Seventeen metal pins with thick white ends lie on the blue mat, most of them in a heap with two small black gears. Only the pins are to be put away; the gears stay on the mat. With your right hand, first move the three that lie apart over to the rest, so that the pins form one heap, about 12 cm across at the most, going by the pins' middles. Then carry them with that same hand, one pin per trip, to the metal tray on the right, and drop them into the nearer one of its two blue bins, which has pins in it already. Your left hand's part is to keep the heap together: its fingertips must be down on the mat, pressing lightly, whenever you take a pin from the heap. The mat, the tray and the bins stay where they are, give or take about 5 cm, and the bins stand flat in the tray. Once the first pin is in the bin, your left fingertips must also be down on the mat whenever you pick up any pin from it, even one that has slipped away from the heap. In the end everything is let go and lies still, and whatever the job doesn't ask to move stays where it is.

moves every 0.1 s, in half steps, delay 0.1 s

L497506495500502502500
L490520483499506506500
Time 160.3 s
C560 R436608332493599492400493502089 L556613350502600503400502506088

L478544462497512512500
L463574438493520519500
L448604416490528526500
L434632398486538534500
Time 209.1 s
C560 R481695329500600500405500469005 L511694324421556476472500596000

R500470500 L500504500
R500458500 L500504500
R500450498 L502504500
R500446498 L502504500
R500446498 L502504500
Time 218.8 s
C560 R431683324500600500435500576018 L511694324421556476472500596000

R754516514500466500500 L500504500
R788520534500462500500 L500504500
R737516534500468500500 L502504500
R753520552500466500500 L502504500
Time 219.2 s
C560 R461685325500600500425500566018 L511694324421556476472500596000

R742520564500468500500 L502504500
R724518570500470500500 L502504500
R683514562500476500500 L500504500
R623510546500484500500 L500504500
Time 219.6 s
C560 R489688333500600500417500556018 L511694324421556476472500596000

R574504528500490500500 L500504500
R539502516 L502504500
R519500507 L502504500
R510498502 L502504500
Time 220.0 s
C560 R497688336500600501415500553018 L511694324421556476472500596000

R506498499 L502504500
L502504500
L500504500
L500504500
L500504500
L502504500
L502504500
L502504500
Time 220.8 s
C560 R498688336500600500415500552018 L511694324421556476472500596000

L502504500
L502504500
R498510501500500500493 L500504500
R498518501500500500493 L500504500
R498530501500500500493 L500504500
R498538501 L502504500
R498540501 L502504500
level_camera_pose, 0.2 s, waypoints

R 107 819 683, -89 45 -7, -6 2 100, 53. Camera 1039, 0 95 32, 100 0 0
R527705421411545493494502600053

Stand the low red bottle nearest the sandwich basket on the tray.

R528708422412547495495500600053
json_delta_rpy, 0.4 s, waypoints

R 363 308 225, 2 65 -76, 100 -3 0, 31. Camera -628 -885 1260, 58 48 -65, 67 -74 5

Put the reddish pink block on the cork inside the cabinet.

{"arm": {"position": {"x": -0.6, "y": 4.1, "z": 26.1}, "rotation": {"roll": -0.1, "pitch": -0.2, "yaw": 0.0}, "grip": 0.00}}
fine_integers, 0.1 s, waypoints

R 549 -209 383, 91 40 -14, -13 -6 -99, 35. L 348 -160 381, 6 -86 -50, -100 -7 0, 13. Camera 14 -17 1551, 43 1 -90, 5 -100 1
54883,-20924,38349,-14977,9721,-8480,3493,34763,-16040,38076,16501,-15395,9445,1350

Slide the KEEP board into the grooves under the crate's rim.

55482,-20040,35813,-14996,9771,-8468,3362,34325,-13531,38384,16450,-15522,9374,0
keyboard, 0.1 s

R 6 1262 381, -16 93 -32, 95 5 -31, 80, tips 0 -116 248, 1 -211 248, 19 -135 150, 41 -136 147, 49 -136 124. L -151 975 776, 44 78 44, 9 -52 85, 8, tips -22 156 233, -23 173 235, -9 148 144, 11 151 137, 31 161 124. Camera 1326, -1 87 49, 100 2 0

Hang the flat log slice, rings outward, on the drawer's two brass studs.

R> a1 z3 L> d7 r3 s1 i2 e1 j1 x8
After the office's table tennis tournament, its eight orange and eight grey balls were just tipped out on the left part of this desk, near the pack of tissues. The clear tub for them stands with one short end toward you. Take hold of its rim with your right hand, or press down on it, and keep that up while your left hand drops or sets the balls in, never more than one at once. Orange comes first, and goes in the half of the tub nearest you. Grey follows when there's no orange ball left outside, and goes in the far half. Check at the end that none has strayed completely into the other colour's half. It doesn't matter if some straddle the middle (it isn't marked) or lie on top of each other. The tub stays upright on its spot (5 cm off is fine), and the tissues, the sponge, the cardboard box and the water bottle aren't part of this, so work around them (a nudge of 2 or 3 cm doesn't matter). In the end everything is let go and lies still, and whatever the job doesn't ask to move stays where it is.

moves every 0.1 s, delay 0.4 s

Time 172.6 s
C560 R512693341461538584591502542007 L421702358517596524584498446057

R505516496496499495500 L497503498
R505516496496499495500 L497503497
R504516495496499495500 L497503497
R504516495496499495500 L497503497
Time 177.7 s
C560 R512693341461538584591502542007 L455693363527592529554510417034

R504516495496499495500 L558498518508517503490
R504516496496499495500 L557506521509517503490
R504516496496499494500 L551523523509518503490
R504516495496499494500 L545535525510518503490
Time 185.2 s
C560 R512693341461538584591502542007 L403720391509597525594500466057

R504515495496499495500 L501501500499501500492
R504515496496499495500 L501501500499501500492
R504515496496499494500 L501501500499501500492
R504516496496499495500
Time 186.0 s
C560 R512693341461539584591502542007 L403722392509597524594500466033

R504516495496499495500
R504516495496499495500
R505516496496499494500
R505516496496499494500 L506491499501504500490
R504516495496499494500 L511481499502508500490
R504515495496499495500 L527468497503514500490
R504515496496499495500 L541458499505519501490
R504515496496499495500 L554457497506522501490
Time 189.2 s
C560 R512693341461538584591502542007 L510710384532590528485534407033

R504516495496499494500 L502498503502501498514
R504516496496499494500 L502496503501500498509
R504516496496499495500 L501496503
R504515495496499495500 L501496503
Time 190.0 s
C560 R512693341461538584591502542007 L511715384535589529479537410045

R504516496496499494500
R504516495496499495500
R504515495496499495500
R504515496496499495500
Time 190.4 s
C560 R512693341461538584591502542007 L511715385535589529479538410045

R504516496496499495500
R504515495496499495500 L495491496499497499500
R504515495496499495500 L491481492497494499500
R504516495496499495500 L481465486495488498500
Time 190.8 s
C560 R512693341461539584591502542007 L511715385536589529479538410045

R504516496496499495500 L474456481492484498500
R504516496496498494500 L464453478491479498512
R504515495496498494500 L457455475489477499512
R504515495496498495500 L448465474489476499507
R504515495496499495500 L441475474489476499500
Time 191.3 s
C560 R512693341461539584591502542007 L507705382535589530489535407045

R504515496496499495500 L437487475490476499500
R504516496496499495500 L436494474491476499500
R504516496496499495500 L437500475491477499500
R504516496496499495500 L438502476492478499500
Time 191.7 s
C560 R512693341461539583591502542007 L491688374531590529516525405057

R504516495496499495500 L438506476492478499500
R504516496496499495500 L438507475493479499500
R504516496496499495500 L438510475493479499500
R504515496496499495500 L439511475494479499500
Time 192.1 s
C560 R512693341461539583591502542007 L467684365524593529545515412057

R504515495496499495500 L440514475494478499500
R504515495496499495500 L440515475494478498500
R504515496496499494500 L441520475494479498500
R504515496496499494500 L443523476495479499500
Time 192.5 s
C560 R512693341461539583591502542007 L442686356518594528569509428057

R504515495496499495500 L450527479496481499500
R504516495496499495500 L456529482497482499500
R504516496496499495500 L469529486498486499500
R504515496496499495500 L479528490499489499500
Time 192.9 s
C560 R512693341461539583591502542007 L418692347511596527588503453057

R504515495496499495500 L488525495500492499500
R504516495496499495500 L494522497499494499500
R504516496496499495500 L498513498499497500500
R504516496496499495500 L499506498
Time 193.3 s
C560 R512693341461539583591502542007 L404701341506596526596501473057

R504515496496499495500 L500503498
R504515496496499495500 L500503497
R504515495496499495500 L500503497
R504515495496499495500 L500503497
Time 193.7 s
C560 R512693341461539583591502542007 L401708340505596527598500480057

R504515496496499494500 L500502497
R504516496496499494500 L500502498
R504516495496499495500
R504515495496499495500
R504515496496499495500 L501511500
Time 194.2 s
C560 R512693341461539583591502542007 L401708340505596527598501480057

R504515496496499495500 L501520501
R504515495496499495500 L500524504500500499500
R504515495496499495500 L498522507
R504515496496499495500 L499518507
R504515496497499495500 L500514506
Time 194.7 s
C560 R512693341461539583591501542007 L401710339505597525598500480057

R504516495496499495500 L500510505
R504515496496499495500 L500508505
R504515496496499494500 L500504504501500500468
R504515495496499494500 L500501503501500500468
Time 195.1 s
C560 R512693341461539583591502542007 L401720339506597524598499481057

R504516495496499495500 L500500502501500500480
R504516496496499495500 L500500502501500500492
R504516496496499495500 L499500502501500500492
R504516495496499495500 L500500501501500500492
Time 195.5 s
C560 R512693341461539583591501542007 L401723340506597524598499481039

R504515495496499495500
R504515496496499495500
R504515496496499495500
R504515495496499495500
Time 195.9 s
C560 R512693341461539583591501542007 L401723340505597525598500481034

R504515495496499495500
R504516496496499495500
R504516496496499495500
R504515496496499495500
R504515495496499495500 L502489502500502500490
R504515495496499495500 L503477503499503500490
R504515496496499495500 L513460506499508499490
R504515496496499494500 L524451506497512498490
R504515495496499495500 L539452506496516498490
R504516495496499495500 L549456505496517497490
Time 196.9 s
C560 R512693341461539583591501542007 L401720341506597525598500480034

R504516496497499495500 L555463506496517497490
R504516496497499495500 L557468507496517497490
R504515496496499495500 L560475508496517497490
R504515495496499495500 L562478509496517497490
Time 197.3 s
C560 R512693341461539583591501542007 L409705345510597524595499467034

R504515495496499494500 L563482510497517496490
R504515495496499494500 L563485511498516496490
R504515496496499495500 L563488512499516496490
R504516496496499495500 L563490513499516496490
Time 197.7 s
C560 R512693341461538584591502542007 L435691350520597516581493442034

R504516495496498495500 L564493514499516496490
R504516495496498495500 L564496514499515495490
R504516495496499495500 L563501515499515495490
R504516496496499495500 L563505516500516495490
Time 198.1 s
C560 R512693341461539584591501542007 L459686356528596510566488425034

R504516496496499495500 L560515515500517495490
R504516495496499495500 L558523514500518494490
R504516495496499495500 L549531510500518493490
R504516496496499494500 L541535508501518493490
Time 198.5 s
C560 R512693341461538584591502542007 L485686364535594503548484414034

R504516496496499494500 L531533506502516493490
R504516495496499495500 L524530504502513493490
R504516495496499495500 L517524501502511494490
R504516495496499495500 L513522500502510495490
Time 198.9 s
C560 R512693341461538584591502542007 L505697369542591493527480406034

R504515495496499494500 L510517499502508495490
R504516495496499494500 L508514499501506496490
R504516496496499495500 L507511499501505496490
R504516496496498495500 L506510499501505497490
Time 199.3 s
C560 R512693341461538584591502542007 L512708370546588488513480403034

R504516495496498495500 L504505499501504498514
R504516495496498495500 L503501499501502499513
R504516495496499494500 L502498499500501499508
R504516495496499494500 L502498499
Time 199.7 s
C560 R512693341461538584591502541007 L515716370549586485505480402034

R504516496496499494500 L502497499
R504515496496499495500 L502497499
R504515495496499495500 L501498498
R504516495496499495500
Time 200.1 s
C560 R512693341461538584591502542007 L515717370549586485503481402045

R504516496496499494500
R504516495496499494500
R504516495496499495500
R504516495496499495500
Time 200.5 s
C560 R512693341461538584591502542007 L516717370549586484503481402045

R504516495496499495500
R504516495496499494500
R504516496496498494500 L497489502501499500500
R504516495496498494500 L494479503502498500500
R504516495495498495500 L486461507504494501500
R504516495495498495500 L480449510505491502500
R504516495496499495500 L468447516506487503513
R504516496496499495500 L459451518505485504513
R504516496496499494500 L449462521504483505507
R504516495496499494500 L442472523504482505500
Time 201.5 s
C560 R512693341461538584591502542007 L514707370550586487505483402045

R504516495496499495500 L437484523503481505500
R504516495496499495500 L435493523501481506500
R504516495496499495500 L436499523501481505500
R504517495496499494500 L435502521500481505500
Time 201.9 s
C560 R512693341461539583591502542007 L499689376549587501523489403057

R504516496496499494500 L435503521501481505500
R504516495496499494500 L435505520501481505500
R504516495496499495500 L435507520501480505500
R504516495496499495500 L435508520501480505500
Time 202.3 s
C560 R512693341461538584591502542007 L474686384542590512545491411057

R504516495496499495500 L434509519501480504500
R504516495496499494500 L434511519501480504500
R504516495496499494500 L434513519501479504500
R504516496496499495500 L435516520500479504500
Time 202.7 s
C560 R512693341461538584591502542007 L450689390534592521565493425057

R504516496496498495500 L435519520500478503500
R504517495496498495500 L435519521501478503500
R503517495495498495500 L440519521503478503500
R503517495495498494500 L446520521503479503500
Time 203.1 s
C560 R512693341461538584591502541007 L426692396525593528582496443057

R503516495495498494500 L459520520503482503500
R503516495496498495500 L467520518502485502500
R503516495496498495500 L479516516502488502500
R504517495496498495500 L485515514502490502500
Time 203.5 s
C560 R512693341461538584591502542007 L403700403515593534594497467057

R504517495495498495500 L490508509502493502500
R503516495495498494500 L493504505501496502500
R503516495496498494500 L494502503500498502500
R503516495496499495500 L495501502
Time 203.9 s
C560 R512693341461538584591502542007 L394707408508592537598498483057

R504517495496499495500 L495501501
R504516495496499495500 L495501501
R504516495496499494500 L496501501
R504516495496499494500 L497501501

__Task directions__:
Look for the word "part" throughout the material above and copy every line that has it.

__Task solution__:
Seventeen metal pins with thick white ends lie on the blue mat, most of them in a heap with two small black gears. Only the pins are to be put away; the gears stay on the mat. With your right hand, first move the three that lie apart over to the rest, so that the pins form one heap, about 12 cm across at the most, going by the pins' middles. Then carry them with that same hand, one pin per trip, to the metal tray on the right, and drop them into the nearer one of its two blue bins, which has pins in it already. Your left hand's part is to keep the heap together: its fingertips must be down on the mat, pressing lightly, whenever you take a pin from the heap. The mat, the tray and the bins stay where they are, give or take about 5 cm, and the bins stand flat in the tray. Once the first pin is in the bin, your left fingertips must also be down on the mat whenever you pick up any pin from it, even one that has slipped away from the heap. In the end everything is let go and lies still, and whatever the job doesn't ask to move stays where it is.
After the office's table tennis tournament, its eight orange and eight grey balls were just tipped out on the left part of this desk, near the pack of tissues. The clear tub for them stands with one short end toward you. Take hold of its rim with your right hand, or press down on it, and keep that up while your left hand drops or sets the balls in, never more than one at once. Orange comes first, and goes in the half of the tub nearest you. Grey follows when there's no orange ball left outside, and goes in the far half. Check at the end that none has strayed completely into the other colour's half. It doesn't matter if some straddle the middle (it isn't marked) or lie on top of each other. The tub stays upright on its spot (5 cm off is fine), and the tissues, the sponge, the cardboard box and the water bottle aren't part of this, so work around them (a nudge of 2 or 3 cm doesn't matter). In the end everything is let go and lies still, and whatever the job doesn't ask to move stays where it is.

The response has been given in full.